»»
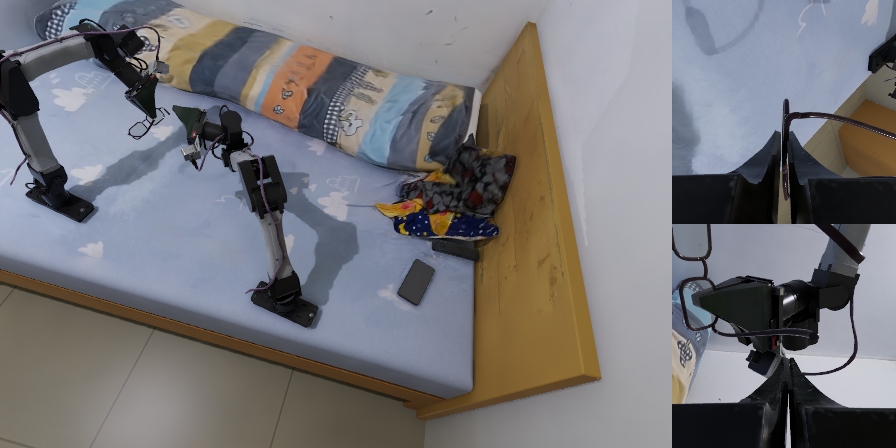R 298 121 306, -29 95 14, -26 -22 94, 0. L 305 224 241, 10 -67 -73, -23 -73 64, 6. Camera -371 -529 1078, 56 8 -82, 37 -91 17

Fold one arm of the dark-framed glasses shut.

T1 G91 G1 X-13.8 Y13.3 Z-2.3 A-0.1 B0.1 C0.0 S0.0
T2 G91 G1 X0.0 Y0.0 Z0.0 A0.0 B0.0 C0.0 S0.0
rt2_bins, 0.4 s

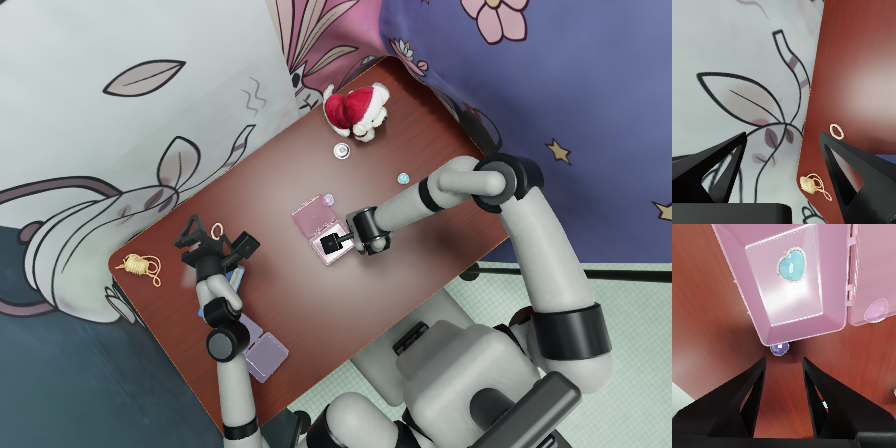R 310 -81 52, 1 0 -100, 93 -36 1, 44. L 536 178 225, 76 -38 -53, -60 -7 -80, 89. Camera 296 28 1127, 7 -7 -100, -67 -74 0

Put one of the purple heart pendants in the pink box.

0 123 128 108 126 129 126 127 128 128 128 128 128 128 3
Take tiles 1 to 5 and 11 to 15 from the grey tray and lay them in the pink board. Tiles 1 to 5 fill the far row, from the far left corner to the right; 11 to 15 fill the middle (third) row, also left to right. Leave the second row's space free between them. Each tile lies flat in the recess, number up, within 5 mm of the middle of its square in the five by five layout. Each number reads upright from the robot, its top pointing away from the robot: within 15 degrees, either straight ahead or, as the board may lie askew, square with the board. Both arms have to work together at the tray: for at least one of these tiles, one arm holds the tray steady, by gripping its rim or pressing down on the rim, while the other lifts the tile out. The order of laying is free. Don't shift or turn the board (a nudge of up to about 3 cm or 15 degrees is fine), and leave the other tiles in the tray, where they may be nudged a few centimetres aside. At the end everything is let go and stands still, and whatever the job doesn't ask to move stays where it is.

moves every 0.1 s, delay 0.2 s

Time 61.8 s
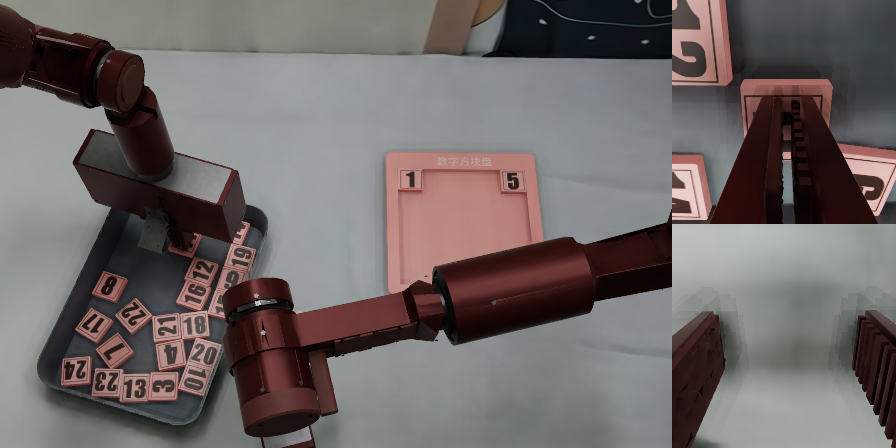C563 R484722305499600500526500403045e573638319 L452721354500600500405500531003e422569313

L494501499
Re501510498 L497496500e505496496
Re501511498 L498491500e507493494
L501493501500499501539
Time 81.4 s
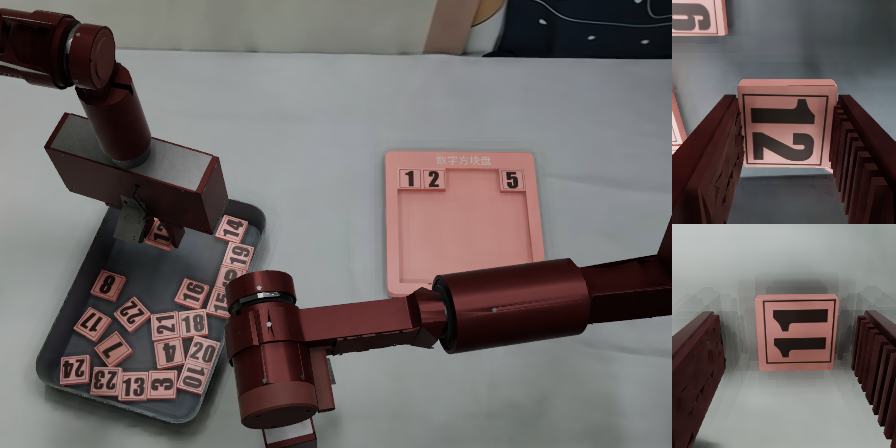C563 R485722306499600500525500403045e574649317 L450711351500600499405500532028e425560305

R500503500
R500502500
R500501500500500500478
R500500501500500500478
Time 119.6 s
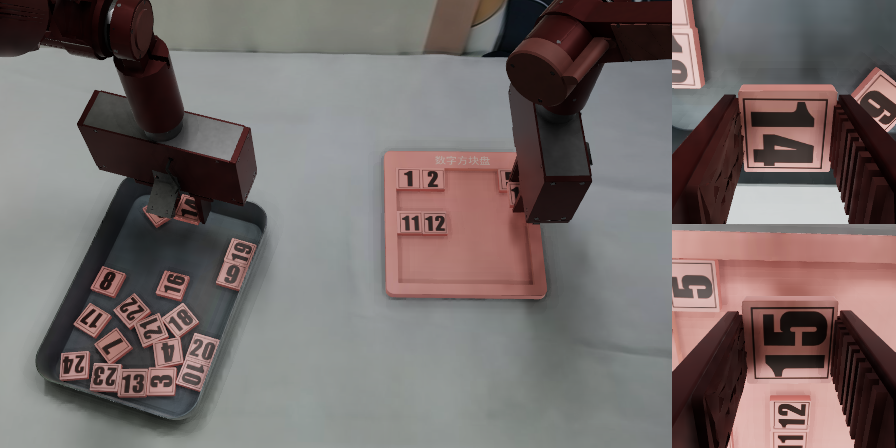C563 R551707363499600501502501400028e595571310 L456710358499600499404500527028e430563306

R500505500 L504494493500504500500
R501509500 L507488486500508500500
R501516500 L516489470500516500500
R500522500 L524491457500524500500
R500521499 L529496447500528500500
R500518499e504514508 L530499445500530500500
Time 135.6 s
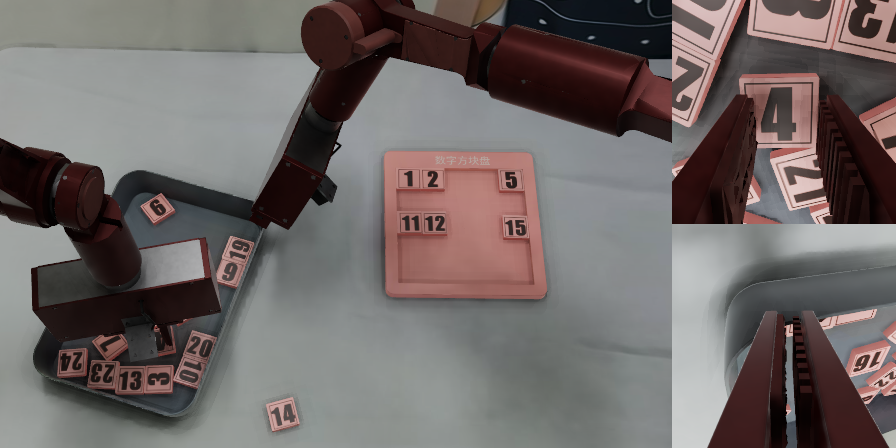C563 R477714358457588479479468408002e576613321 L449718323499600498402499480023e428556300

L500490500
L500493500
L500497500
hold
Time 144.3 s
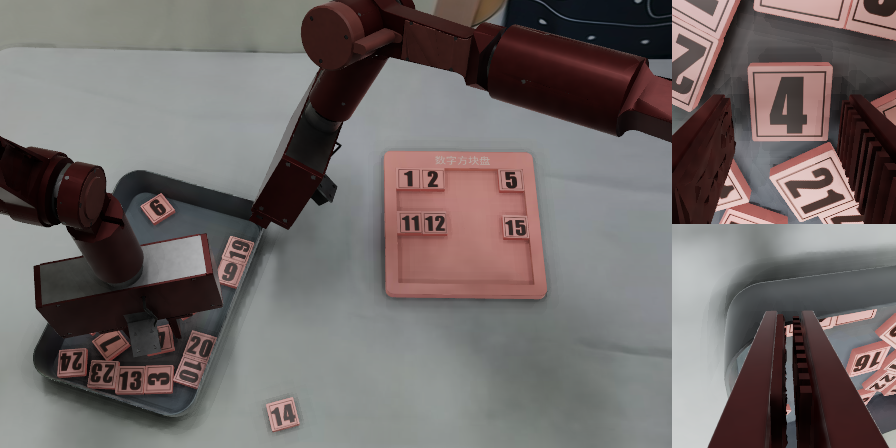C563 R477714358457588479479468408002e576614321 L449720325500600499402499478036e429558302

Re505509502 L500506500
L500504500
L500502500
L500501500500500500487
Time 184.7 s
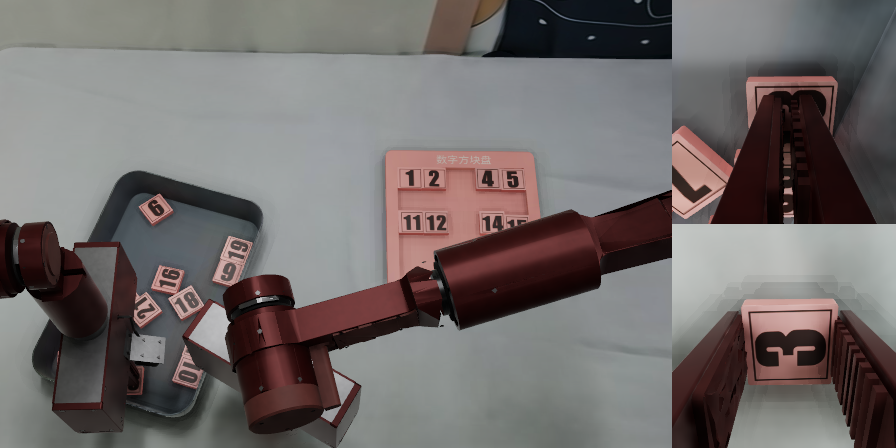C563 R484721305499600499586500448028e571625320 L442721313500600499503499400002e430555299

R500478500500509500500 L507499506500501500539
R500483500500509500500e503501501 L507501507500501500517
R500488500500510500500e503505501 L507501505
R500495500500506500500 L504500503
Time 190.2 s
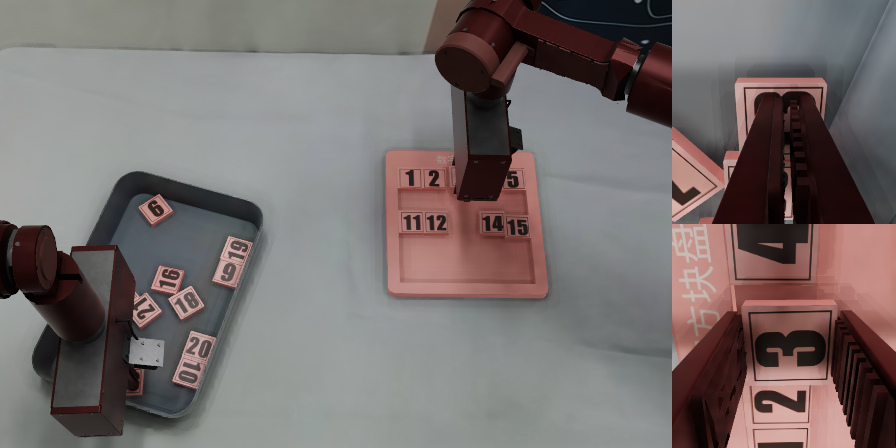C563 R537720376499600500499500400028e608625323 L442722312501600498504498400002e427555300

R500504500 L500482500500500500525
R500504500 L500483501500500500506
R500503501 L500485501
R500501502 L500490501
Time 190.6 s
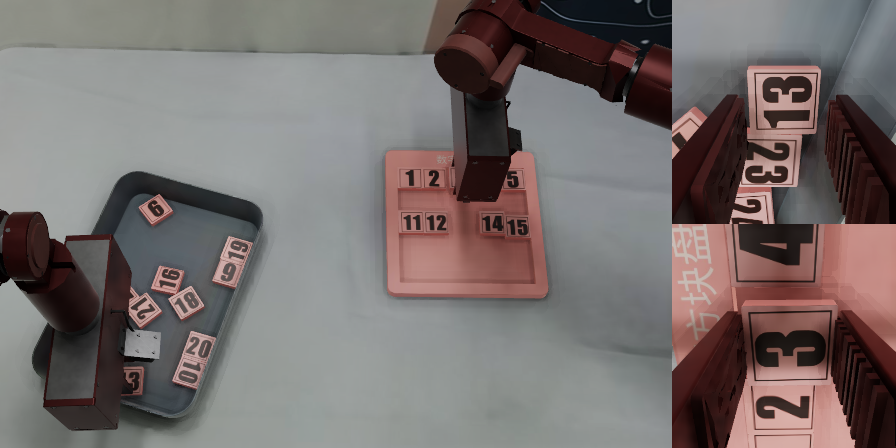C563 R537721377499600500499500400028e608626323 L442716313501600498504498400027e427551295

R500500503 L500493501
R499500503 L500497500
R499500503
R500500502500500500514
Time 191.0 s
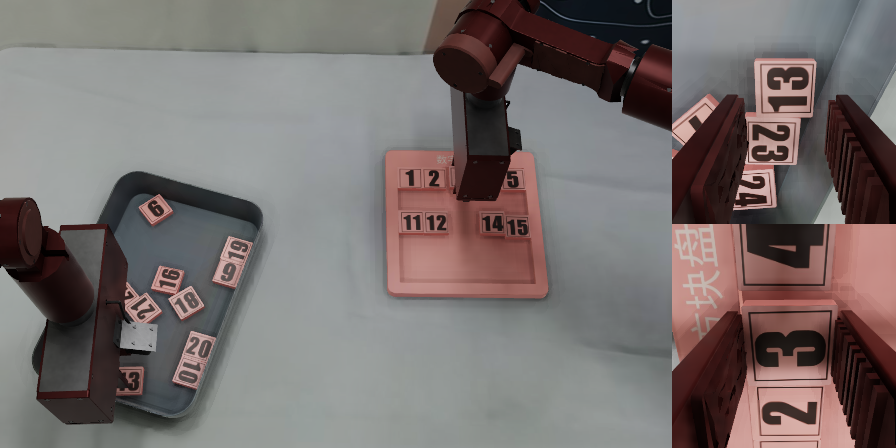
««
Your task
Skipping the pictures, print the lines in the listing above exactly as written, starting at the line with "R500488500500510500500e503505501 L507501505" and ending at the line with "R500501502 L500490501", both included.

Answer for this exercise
R500488500500510500500e503505501 L507501505
R500495500500506500500 L504500503
Time 190.2 s
C563 R537720376499600500499500400028e608625323 L442722312501600498504498400002e427555300

R500504500 L500482500500500500525
R500504500 L500483501500500500506
R500503501 L500485501
R500501502 L500490501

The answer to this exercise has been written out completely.